Don't use float to represent currency. Here is why

So you are building an e-commerce system or a personal expense tracker or whatever system that makes calculations using currency values, like calculating the total amount of dollars with taxes included or simply calculating the total price by multiplying. And for that, the most obvious choice for a beginner is to represent money as a float, as integers seem not fit for this task.

The Problem

I will be using Python in these examples, but most programming languages would yield similar results.

Let's calculate the total price for 3 burgers which costs $1.1 each:

burger_price = 1.1
amount = 3
total = burger_price * amount
# Expected 3.3, but got 3.3000000000000003 :(

What is happening here? This result would look awful on a shopping cart!
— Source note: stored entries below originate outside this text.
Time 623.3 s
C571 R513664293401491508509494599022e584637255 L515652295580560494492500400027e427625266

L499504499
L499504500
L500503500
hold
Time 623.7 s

Even a simple addition leads to a strange result:

base_bonus = 0.2
additional_bonus = 0.1
total_bonus = base_bonus + additional_bonus
# Expected 0.3, but got 0.30000000000000004 :(

You might be thinking that the solution is really simple, just cut off after two digits!

total_bonus = 0.1 + 0.2
# 0.30000000000000004
corrected_total_bonus = round(total_bonus, 2)
# 0.3

That might work for something really simple, but if you keep making these floating point calculations and rounding off repeatedly, small rounding errors will accumulate and lead to a large calculation error. This will not be acceptable for an application that needs precision and also, rounding can lead to errors like this:

party_minimum = 5.0
party_result = 4.97
party_result = round(party_result, 1)
# 5.0
if party_result >= party_minimum:
    print('You can seat in the Parlament')
    print('You cannot seat at Parlament anymore')

# You can seat in the Parlament

In German parliamentary elections, a party with less than 5.0% of the vote cannot be seated. The Greens appeared to have a cliff-hanging 5.0%, until it was discovered (after the results had been announced) that they really had only 4.97%. The printout was to two figures, and the actual percentage was rounded to 5.0%.
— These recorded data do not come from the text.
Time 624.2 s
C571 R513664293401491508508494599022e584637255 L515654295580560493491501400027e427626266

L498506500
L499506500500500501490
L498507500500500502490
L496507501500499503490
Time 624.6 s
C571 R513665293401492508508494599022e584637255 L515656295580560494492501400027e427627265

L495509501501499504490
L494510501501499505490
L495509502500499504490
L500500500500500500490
Disasters already happened due to float precision:

On February 25, 1991, during the Gulf War, a Patriot missile defense system let a Scud get through. It hit a barracks, killing 28 people. The problem was in the differencing of floating point numbers obtained by converting and scaling an integer timing register.

You can even fail a simple automated test and spend hours trying to figure out why:

assert 0.1 + 0.2 == 0.3
# Raises AssertionError!

Why does this happen?

Computers use zeros and ones to represent numbers. A bit can be a zero or a one. Modern computers usually use up to 64 bits to represent information, which means you can have up to 16 digits after the decimal point, which is a lot, but there is still a hard limit on the values that it is possible to represent.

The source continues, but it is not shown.